Monday, October 20, 2008

Insergents, and the Prospect for Peace Talks

Pajhwok news agency has reported that Gulbuddin Hekmatyar, the leader of Hizb-e-Islami has claimed the ambush on French soldiers in Sorubi, East of Kabul. According to AFP report, Hekmatyar has made the claim in a video delivered to Pajhwok Agency office in Peshawar. In the Sorubi ambush in 19the August, 10 French soldiers were killed and 21 wounded. This was called the ‘deadliest incident for the French army in 25 years’. The Taliban had claimed the ambush immediately after the battle, but now Hekmatyar has announced that he is responsible for it. Despite declaring Jihad against the foreign troops in Afghanistan back in 2002 Hekmatyar had not personally been taking responsibility for attacks on the Afghan government or international forces in a video record –a typical use of media for Al-Qaeda leaders- in the past.

Gulbuddin Hekmatyar, who is the former prime minister to the Islamic State of Afghanistan, and who played a strong role in Jihad against the Soviet Union, joined the Taliban and Al-Qaeda in 2002 after having been fully excluded from the post-Taliban government structure designed at the Bonn conference. Although some believe that Hekmatyar’s insurgents are among the Taliban and have a big role in the insurgency, especially in the areas closer to the capital he seems to have a complicated relation with Taliban. It has not been clear if his men are incorporated into the insurgency movement or are a separate body within it. His recent move to deny the Taliban’s hand in the killing of French soldiers and take its responsibility himself confirms that he preserves his own independent position within the insurgency structure.

Hekmatyar takes responsibility for the attack while the Afghan government is trying to launch a peace negotiation with insurgents through Saudi Arabia’s mediation. The government has been repeatedly asking Hekmatyar and Mullah Omar to put down their arms and join the peace and political process, despite the fact that they are on the CIA black list. But they both have rejected the proposal. Recent reports say that there have been covert talks with Taliban for the past some months, but neither Afghan officials nor the Taliban has admitted it. On 29th of September, Reuters reported that ‘The Taliban leadership on Monday denied a report they were negotiating with the Afghan government to end the war and the insurgents repeated their pledge to keep fighting till foreign troops were expelled from the country’.

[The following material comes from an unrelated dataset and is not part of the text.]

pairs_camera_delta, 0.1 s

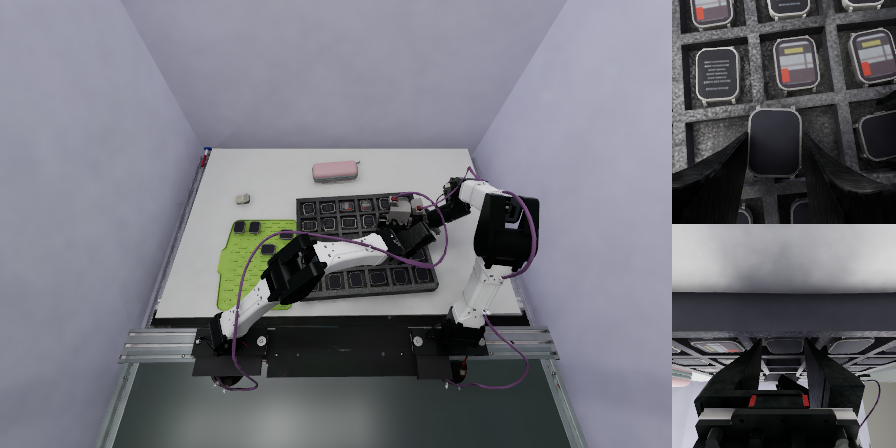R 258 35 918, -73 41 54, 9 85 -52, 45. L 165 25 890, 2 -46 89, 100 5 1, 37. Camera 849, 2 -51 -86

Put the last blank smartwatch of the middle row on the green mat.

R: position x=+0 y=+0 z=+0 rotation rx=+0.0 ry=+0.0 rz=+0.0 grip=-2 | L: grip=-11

Hekmatyar’s act of taking responsibility for attack on French soldiers can be interpreted as re-stating his commitment to the same objective shared by Mullah Omar. Hekmatyar and Mullah Omar’s rejection of peace talks implies that negotiation –though should be encouraged- will not immediately lead to a resolution or significant security improvement in Afghanistan. In order to get a deeper sense of the insurgency and its character we should look at the insurgency in a nuanced way in the sense to see it as comprised of different groups and its structure as fragmented and largely decentralized that is not bound together by a single central authority. In such cases, bringing a leader into the peace process might have very little effect on brining down the insurgency machine.

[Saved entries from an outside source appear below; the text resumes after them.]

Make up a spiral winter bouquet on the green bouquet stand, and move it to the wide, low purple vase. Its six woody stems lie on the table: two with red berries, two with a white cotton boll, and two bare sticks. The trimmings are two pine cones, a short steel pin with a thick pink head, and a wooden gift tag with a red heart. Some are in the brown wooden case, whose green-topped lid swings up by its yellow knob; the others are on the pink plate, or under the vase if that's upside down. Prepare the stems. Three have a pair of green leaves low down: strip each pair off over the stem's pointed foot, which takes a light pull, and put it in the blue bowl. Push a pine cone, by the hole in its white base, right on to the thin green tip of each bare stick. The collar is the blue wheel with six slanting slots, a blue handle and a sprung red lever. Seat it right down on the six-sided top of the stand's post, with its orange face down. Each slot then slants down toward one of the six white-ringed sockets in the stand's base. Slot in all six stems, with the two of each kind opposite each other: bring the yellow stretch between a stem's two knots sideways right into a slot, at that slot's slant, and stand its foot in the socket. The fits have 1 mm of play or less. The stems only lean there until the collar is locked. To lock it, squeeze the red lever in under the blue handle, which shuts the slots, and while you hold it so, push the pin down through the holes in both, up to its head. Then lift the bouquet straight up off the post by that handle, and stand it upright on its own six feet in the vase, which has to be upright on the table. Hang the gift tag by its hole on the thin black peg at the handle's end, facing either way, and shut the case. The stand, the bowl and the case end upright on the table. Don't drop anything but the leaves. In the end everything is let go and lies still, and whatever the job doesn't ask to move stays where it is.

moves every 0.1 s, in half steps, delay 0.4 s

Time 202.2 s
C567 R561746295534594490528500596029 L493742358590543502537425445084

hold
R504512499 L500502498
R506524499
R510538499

This situation is presumably realized by insurgency leaders too. It puts the leaders in a position that would make it hard for them to convince sub-insurgent networks in case of negotiation. the insurgents have proved to be tough on leaders who give up their resistance and join the enemy. They have killed many prominent religious authorities who cooperated with the government, and have not followed some senior Taliban authorities who joined the peace process. For some groups within the insurgents accepting peace proposals from a western backed government, which has no legitimacy for them, is almost equal to compromising their faith and ideological commitments. The major challenge in this regard has been that the groups under Mullah Omar and Gulbuddin Hekmatyar’s leadership have opposed the very legitimacy of an Afghan government. From this position, they have challenged any authority within their groups or outside who have tried to show that there is no problem with the government from the view point of religion.

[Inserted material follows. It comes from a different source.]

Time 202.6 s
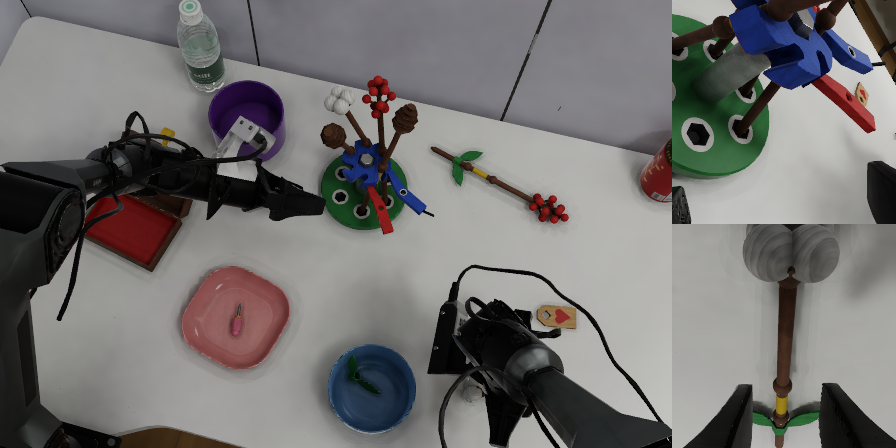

Last week, President Karzai said to AFP that he had asked Saudi Arabia’s king as the leader of the Muslim world to mediate a peace talk with insurgents in Afghanistan. The success of this initiative seems to be very unlikely too. This is partly due to the decentralized structure of Islam as a social and political system that allows for fragmentation in it in terms of authority. But in regard to militant Islamic groups in particular, this kind of mediation is very unlikely to work out as the insurgents have never come under a central authority like Saudi Arabia’s king. Further, Islamic militants’ perception of Saudi’s king as an ally of the western countries, who has no authority before them, makes the perspective for the initiative very gloomy.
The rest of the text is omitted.